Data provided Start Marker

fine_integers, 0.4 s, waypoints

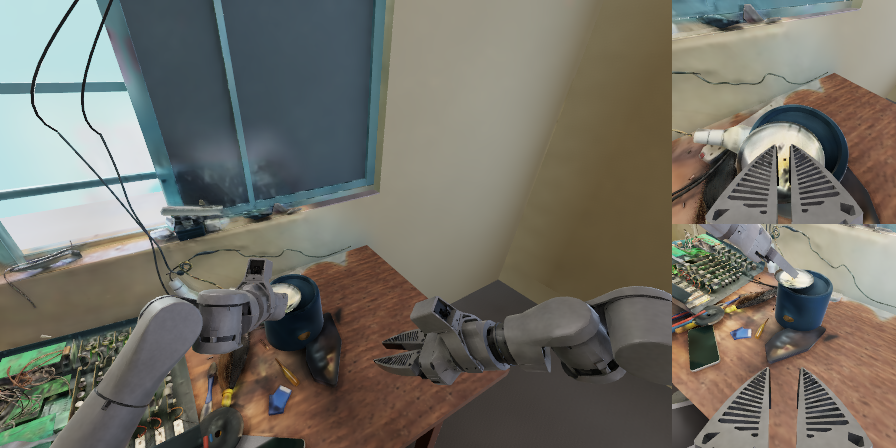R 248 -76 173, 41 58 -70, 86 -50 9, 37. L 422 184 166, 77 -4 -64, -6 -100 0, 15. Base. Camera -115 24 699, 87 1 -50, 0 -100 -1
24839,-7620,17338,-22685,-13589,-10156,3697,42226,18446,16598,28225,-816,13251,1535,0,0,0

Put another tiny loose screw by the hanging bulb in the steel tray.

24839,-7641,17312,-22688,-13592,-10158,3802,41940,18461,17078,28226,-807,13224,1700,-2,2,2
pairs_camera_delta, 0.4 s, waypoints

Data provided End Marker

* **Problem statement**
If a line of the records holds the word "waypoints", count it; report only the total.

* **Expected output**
2